All my unhappiness was caused by non violent methods, like giving my much loved cat away because it stopped producing kittens that could be sold to the pet shop, and it was costing too much to feed for no return.

I don't think it has too much effect on me. I'm pretty resilient mentally and was able to just leave it all behind and move on as an adult. It had a much greater effect on my grandparent's 3 kids, including my mother, who were also raised appallingly and now in their 80s, are all messed up in their own ways.

Rebew

266 posts

104 months

Tuesday 14th January
quotequote all
This is something that I have been giving a lot of thought to recently.

I grew up in the late 90s/early 2000s as one of four children with a single mum who would work hard during the week, 5 or 6 days a week 8-6 usually but then liked to party at the weekend.
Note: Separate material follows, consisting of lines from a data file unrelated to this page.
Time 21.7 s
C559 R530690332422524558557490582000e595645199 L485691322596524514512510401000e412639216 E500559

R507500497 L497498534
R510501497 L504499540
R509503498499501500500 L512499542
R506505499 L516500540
As such we had to be very self sufficient as kids, cooking dinner, tidying the house, walking the dogs etc. I am the second oldest but as the "man of the house" ended up having to do a lot of DIY and housework from a very young age. By 10 years old I was mowing lawns and doing gardening jobs for half the street when none of my friends needed to work. By 15 I had built fences, plastered walls, laid carpets, and changed electrical fixings where I had no real knowledge of the dangers. We lived in an old 60s council house so there was always something to be done and I had been "trained" to have a go at any job.

We were always loved but there was never much money to go around. There was always food in the house but the only way to afford any luxuries (new clothes, trainers etc.) were to work for them myself.

It wasn't a bad childhood but on reflection I think I spent far too much of my early teenage years raising myself. There was simultaneously both too much freedom and also too much responsibility. I was drinking in the park or at house parties with my mates by 13 years old and I can't imagine letting my kids do the same thing when they are that age.

By 16 I had basically moved in with my girlfriend who was from a very traditional nuclear family. I would rarely go "home" as I found it to be so chaotic and if I was home then there would be so much expected of me. Any conversation I would have with my parents would descend into an argument as I was being treated far older than my years and not being allowed to be a child.

At 18 I rented my first house and haven't really been home since.

I now have two sons of my own and my parents have no contact with them. I still see my siblings who have a very loving relationship with my parents but I have no connection to them. I still live in the same relatively small town as both my parents and see them from time to time but I have no desire to pursue a relationship with them.

Ultimately I find it difficult to square my childhood. I know that I had a much better childhood than so many people. I was loved and never really beaten or abused but I also missed out on a lot of the things that my friends (and now my own kids) take for granted. Holidays and days out at the weekend were not really a thing for me growing up. If I wanted "nice" clothes or trainers then I had to work to earn the money to pay for these things myself, nothing was given. My childhood was nothing compared to the stories that you hear of kids growing up in the 60s or 70s, I was never really cold or hungry and I would get the odd slap but was never really beaten. But relative to my peers I think I missed out on a lot and I am determined to make sure that my kids don't feel the same way when they are grown.